The US seems committed to a long cold war with China, which will dominate its foreign policy in the years ahead. Despite Biden’s desire to escape the morass of the Middle East, that region also will absorb an unwelcome share of the administration’s attention.
Biden and his foreign policy team view Russia as a disruptor, but not an existential threat like China. Unless or until the Europeans show themselves more willing to support US objectives in Asia, they would be rash to expect much help from Washington in repelling Kremlin bullying.
There will be lots more high-level American visits to Europe, and familiar declarations of transatlantic solidarity. The British will continue to cherish their vacuous mantra about the “special relationship.”
Behind the warm words, however, there is little substance. If Boris Johnson understood his history a little better, he would know that the same was true of the August 1941 Atlantic Charter drafted by Prime Minister Winston Churchill, and half-heartedly acquiesced in by President Franklin Roosevelt.

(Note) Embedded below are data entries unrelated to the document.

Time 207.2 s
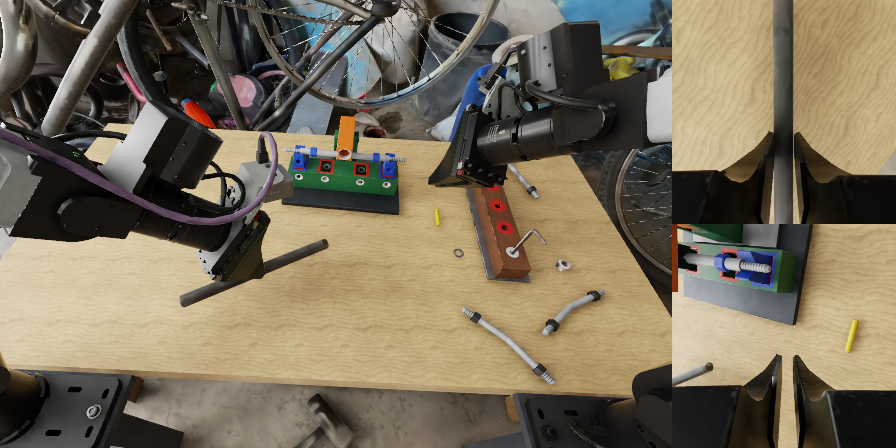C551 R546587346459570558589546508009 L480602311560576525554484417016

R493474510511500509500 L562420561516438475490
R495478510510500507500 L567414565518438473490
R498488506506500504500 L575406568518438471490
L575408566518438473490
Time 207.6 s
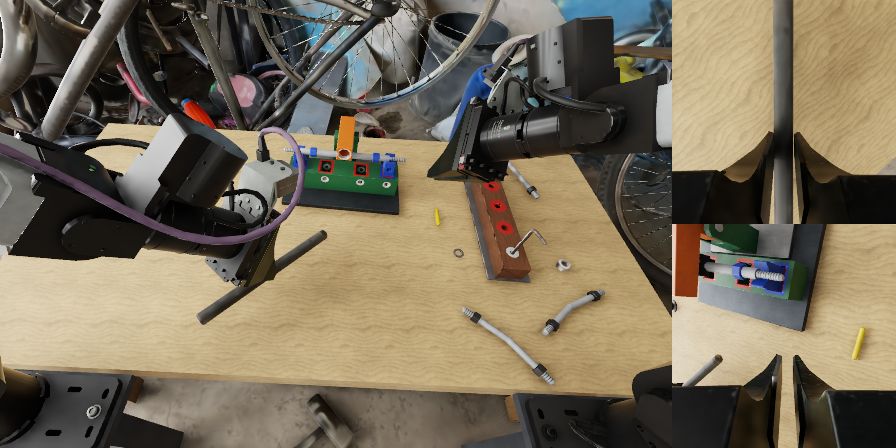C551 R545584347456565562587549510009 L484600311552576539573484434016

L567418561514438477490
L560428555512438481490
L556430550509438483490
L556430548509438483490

Putin grasps all this. So long as he does not overreach, he can sustain his ruthless domestic polity and make trouble for the West when it suits, at little cost or risk. The Russian people seldom fail to applaud when he asserts their nation’s supposed rights at the expense of the arrogant West.
The atrophy that has fallen upon the Atlantic relationship is a loss to all parties. It is nonetheless hard to see how the damage can be repaired, because of the divergence of perceived interests between Washington and the European capitals, together with the lack of real statesmen in their foreign services.
We need some big men and women on the world stage to defend the cause of liberal democracy. In their absence, tyrants will continue to thrive.